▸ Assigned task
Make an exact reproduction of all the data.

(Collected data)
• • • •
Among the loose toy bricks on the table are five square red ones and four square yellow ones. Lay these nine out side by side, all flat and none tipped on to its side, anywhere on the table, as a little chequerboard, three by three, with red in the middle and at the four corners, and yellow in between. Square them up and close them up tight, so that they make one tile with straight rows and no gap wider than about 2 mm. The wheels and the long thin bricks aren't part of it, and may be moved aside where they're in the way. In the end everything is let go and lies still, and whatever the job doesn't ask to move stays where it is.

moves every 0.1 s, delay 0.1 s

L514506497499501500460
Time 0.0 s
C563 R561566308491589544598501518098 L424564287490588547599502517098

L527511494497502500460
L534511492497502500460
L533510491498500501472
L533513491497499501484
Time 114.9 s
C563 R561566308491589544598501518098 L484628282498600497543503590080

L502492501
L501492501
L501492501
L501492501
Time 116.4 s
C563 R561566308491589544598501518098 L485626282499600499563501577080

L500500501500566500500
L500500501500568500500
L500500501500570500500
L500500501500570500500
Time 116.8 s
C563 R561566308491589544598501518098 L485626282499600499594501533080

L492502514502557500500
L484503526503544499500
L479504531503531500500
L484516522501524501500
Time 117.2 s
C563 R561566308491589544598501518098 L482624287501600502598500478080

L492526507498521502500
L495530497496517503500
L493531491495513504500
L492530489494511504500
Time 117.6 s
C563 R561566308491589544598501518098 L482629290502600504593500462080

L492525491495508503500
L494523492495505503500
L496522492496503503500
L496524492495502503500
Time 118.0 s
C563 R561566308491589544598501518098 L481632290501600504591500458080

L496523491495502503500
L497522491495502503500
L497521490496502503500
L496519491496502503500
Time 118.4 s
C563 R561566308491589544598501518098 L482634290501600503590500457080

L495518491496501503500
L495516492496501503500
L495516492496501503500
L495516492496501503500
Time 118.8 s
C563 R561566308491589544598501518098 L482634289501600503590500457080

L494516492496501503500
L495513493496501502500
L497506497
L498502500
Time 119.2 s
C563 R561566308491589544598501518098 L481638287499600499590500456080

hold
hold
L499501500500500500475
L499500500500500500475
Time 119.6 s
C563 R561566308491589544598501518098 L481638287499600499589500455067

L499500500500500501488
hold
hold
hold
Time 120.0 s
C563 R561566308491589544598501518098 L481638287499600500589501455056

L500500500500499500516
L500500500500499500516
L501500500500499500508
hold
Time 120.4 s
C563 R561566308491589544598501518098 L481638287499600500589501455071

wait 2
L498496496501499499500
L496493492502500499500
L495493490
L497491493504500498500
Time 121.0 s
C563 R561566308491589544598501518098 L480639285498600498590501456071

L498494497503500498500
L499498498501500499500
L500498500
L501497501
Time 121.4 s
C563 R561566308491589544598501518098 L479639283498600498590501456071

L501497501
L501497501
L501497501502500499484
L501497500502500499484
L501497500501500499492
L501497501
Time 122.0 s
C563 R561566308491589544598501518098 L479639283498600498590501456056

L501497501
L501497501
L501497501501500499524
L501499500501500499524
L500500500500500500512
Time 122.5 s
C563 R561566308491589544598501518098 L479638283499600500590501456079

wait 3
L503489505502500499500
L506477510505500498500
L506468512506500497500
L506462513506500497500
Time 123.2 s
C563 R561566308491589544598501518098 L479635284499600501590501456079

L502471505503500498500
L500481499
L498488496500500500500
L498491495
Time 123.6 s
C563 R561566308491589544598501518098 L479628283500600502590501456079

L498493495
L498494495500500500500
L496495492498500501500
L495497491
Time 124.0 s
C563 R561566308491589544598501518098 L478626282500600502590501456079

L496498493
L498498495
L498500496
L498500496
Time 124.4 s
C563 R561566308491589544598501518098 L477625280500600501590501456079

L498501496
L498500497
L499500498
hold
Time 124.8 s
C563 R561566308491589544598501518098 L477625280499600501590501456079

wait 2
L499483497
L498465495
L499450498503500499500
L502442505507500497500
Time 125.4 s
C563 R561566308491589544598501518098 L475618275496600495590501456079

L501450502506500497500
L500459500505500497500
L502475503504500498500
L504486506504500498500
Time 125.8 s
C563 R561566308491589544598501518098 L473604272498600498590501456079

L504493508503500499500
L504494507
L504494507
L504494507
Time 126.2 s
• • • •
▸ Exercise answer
Among the loose toy bricks on the table are five square red ones and four square yellow ones. Lay these nine out side by side, all flat and none tipped on to its side, anywhere on the table, as a little chequerboard, three by three, with red in the middle and at the four corners, and yellow in between. Square them up and close them up tight, so that they make one tile with straight rows and no gap wider than about 2 mm. The wheels and the long thin bricks aren't part of it, and may be moved aside where they're in the way. In the end everything is let go and lies still, and whatever the job doesn't ask to move stays where it is.

moves every 0.1 s, delay 0.1 s

L514506497499501500460
Time 0.0 s
C563 R561566308491589544598501518098 L424564287490588547599502517098

L527511494497502500460
L534511492497502500460
L533510491498500501472
L533513491497499501484
Time 114.9 s
C563 R561566308491589544598501518098 L484628282498600497543503590080

L502492501
L501492501
L501492501
L501492501
Time 116.4 s
C563 R561566308491589544598501518098 L485626282499600499563501577080

L500500501500566500500
L500500501500568500500
L500500501500570500500
L500500501500570500500
Time 116.8 s
C563 R561566308491589544598501518098 L485626282499600499594501533080

L492502514502557500500
L484503526503544499500
L479504531503531500500
L484516522501524501500
Time 117.2 s
C563 R561566308491589544598501518098 L482624287501600502598500478080

L492526507498521502500
L495530497496517503500
L493531491495513504500
L492530489494511504500
Time 117.6 s
C563 R561566308491589544598501518098 L482629290502600504593500462080

L492525491495508503500
L494523492495505503500
L496522492496503503500
L496524492495502503500
Time 118.0 s
C563 R561566308491589544598501518098 L481632290501600504591500458080

L496523491495502503500
L497522491495502503500
L497521490496502503500
L496519491496502503500
Time 118.4 s
C563 R561566308491589544598501518098 L482634290501600503590500457080

L495518491496501503500
L495516492496501503500
L495516492496501503500
L495516492496501503500
Time 118.8 s
C563 R561566308491589544598501518098 L482634289501600503590500457080

L494516492496501503500
L495513493496501502500
L497506497
L498502500
Time 119.2 s
C563 R561566308491589544598501518098 L481638287499600499590500456080

hold
hold
L499501500500500500475
L499500500500500500475
Time 119.6 s
C563 R561566308491589544598501518098 L481638287499600499589500455067

L499500500500500501488
hold
hold
hold
Time 120.0 s
C563 R561566308491589544598501518098 L481638287499600500589501455056

L500500500500499500516
L500500500500499500516
L501500500500499500508
hold
Time 120.4 s
C563 R561566308491589544598501518098 L481638287499600500589501455071

wait 2
L498496496501499499500
L496493492502500499500
L495493490
L497491493504500498500
Time 121.0 s
C563 R561566308491589544598501518098 L480639285498600498590501456071

L498494497503500498500
L499498498501500499500
L500498500
L501497501
Time 121.4 s
C563 R561566308491589544598501518098 L479639283498600498590501456071

L501497501
L501497501
L501497501502500499484
L501497500502500499484
L501497500501500499492
L501497501
Time 122.0 s
C563 R561566308491589544598501518098 L479639283498600498590501456056

L501497501
L501497501
L501497501501500499524
L501499500501500499524
L500500500500500500512
Time 122.5 s
C563 R561566308491589544598501518098 L479638283499600500590501456079

wait 3
L503489505502500499500
L506477510505500498500
L506468512506500497500
L506462513506500497500
Time 123.2 s
C563 R561566308491589544598501518098 L479635284499600501590501456079

L502471505503500498500
L500481499
L498488496500500500500
L498491495
Time 123.6 s
C563 R561566308491589544598501518098 L479628283500600502590501456079

L498493495
L498494495500500500500
L496495492498500501500
L495497491
Time 124.0 s
C563 R561566308491589544598501518098 L478626282500600502590501456079

L496498493
L498498495
L498500496
L498500496
Time 124.4 s
C563 R561566308491589544598501518098 L477625280500600501590501456079

L498501496
L498500497
L499500498
hold
Time 124.8 s
C563 R561566308491589544598501518098 L477625280499600501590501456079

wait 2
L499483497
L498465495
L499450498503500499500
L502442505507500497500
Time 125.4 s
C563 R561566308491589544598501518098 L475618275496600495590501456079

L501450502506500497500
L500459500505500497500
L502475503504500498500
L504486506504500498500
Time 125.8 s
C563 R561566308491589544598501518098 L473604272498600498590501456079

L504493508503500499500
L504494507
L504494507
L504494507
Time 126.2 s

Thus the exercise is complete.